Massive Ocean Cleanup Project Begins Third Attempt to Clear Great Pacific Garbage Patch
ROTTERDAM, NETHERLANDS — The Ocean Cleanup Project’s largest system returned to the Great Pacific Garbage Patch last week, hoping to gather some of the 1.6 million square kilometers or 617,000 square miles of plastic that has accumulated there, according to New Atlas.
Ocean Cleanup System 002 consists of a 600-meter or 2,000-foot U-shaped barrier that floats on the surface of the ocean, with a ‘skirt’ hanging off it down below, both dragged forward by two ships.
The idea behind it is that plastic from the ocean gets caught up in both the barrier and the skirt, while fish and other marine life are free to swim below them, according to the Ocean Cleanup’s website.
The plastic that accumulates funnels down into a Waste Retention Zone at the back of the system, where it can eventually be emptied by a support vessel.

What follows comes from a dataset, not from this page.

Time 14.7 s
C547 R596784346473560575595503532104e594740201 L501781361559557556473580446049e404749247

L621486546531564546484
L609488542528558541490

The Great Pacific Garbage patch, located between Hawaii and California, is the largest of five ocean garbage patches, according to the Ocean Cleanup’s website, posing risks to the safety and health of marine animals, as well as carrying significant health and economic implications for humans. The Ocean Cleanup Project says that, ultimately, in combination with decreasing the amount of plastic put into the ocean, it aims to remove 90 percent of floating ocean plastic by 2040.